Radiation illnesses and COVID-19 in the Navajo Nation via Bulletin of the Atomic Scientists

By Jayita SarkarCaitlin Meyer,

The COVID-19 pandemic is wiping out Indigenous elders and with them the cultural identity of Indigenous communities in the United States. But on lands that sprawl across a vast area of the American West, the Navajo (or Diné) are dealing not just with the pandemic, but also with another, related public health crisis. The US Centers for Disease Control and Prevention says COVID-19 is killing Native Americans at nearly three times the rate of whites, and on the Navajo Nation itself, about 30,000 people have tested positive for the coronavirus and roughly 1,000 have died. But among the Diné, the coronavirus is also spreading through a population that decades of unsafe uranium mining and contaminated groundwater has left sick and vulnerable.

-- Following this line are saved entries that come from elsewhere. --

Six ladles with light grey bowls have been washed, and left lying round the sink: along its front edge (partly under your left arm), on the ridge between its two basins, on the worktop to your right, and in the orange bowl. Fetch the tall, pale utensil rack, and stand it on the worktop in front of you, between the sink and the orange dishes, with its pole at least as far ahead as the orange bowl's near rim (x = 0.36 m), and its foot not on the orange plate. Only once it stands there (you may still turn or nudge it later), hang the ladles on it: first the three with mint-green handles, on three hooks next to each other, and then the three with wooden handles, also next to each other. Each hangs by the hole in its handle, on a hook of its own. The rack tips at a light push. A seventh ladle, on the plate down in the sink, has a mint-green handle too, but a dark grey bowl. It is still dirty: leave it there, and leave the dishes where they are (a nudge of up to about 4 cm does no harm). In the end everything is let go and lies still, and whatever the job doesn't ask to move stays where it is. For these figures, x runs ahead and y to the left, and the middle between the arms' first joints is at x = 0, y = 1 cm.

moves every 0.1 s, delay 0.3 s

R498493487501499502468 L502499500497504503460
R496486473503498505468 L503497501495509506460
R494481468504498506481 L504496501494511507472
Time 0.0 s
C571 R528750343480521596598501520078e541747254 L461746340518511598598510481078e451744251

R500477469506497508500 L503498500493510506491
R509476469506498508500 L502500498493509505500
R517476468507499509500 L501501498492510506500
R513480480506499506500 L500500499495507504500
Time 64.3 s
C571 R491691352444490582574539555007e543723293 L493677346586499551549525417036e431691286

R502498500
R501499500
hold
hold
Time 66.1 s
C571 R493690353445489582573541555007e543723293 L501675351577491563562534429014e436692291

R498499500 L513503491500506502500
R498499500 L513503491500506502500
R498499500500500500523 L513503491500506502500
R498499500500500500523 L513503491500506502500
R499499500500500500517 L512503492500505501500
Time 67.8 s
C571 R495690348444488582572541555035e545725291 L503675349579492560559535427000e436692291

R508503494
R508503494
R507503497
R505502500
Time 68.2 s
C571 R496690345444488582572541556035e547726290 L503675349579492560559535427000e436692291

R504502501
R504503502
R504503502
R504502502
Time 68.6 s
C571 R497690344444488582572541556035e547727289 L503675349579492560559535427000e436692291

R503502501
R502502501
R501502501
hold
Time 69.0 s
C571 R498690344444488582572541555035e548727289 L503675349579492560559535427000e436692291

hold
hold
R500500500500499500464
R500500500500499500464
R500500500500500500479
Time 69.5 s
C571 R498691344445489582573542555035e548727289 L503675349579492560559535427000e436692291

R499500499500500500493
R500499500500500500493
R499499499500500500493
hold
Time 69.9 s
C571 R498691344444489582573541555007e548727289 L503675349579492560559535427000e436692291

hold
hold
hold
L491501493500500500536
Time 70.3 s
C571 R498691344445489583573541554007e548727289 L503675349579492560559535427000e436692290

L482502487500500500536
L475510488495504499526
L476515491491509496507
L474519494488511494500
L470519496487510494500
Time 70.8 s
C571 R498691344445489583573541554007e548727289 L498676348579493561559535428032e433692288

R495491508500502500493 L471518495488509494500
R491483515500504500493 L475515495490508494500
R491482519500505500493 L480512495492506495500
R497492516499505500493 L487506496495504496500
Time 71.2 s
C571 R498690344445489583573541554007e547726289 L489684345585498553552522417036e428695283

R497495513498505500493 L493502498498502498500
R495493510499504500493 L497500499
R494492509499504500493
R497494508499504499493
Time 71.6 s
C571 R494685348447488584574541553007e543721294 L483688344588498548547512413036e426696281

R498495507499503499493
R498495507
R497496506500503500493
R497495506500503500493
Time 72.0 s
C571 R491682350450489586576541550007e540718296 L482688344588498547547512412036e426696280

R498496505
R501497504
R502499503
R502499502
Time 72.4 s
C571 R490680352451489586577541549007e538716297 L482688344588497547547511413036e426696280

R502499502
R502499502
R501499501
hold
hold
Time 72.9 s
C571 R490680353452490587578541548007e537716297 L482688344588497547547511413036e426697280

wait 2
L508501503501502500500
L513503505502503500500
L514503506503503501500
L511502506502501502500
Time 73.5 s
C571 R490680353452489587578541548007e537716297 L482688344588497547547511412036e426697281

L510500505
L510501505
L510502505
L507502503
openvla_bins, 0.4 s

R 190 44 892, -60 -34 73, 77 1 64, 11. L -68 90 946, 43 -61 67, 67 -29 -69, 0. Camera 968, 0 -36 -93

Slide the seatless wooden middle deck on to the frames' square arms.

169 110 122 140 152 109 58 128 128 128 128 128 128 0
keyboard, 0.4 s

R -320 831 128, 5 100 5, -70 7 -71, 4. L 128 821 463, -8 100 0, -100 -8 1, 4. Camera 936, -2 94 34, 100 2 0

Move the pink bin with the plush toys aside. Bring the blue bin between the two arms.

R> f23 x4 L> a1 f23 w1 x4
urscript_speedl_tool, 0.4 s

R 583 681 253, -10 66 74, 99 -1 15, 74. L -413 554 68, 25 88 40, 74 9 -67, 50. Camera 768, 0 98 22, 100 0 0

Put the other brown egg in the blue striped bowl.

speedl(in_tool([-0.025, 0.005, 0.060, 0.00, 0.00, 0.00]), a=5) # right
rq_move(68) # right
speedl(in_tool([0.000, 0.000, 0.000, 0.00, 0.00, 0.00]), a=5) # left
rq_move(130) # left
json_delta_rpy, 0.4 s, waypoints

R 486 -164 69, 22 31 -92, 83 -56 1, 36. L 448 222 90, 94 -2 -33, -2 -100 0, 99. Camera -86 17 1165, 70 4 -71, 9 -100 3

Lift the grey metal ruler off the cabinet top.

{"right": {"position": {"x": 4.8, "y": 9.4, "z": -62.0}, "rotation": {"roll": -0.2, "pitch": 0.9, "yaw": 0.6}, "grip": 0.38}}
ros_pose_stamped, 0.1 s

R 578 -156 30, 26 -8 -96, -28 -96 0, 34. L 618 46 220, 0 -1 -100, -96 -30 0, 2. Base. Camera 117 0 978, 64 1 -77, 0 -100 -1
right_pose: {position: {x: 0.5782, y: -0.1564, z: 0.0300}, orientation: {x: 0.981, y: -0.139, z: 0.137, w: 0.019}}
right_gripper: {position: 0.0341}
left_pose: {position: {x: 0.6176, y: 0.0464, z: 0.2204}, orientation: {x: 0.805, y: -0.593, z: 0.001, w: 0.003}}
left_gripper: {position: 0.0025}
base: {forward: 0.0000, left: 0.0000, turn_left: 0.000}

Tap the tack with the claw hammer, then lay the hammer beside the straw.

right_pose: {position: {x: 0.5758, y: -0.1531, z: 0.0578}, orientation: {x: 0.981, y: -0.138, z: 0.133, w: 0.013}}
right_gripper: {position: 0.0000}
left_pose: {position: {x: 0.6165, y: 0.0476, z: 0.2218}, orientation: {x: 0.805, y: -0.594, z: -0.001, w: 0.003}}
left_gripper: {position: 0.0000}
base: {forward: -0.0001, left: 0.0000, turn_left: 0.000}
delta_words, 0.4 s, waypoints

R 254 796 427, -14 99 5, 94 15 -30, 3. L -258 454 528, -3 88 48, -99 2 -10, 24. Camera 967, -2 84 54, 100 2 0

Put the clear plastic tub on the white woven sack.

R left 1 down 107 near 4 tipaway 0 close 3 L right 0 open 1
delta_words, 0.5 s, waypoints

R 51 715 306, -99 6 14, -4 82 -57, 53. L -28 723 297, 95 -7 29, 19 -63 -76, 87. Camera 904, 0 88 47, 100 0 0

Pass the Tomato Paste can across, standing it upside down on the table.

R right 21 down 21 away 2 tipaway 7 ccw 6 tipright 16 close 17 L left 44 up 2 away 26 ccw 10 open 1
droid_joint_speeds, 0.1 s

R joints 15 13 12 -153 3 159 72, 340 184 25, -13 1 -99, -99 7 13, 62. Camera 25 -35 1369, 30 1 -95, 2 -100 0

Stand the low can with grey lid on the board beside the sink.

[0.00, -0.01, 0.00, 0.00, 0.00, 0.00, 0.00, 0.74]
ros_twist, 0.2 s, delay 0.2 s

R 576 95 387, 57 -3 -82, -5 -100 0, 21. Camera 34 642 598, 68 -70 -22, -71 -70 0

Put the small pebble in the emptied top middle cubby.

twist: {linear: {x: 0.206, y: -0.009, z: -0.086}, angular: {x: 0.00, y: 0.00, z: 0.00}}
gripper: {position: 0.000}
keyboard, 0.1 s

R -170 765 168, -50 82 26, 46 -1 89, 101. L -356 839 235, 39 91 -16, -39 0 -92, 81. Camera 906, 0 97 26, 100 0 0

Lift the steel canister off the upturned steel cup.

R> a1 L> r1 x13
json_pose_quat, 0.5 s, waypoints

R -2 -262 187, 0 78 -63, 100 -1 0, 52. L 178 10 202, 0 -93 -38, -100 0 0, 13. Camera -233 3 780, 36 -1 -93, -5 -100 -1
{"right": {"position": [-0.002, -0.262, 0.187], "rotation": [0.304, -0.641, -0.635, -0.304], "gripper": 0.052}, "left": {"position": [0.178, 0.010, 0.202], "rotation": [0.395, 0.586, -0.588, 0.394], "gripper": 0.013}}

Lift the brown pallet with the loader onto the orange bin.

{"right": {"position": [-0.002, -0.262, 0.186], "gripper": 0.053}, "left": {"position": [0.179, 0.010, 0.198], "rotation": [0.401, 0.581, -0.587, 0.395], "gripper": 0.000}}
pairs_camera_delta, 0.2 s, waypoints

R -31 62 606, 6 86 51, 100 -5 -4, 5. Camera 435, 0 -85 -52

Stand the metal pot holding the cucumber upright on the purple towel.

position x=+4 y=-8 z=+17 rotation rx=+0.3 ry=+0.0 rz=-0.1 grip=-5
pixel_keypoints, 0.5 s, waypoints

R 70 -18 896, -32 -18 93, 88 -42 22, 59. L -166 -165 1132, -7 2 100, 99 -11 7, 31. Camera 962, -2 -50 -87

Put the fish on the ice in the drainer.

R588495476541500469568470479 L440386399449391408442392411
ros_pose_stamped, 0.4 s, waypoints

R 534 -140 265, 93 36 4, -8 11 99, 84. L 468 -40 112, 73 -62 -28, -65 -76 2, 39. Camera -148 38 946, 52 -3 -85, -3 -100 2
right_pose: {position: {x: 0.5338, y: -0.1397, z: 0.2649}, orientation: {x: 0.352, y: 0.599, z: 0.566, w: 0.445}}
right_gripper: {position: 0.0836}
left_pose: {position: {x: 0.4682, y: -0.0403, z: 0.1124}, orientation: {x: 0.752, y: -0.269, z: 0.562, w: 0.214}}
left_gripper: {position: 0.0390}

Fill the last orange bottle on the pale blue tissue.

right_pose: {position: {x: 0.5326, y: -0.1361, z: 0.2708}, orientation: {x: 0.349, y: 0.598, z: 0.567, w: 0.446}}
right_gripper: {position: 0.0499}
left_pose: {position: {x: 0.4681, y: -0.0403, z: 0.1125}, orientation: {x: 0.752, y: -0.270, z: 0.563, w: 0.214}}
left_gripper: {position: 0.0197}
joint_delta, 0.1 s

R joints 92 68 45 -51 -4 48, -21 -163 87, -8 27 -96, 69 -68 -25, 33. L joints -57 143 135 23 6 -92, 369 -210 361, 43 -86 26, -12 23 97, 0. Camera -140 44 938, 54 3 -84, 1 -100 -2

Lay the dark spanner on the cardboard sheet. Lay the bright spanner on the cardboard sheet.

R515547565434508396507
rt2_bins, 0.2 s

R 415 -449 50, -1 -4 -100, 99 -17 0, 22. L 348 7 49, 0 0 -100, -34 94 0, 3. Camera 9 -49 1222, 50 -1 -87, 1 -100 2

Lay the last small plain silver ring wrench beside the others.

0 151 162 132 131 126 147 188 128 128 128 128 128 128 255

In Indigenous lands where nuclear weapons testing took place during the Cold War and the legacy of uranium mining persists, Indigenous people are suffering from a double whammy of long-term illnesses from radiation exposure and the COVID-19 pandemic. Yet, we have not witnessed in the mainstream media and policy outlets a frank discussion of how the two public health crises have created an intractable situation for Indigenous communities. The Diné are drinking poisoned water, putting them at risk for more severe coronavirus infections.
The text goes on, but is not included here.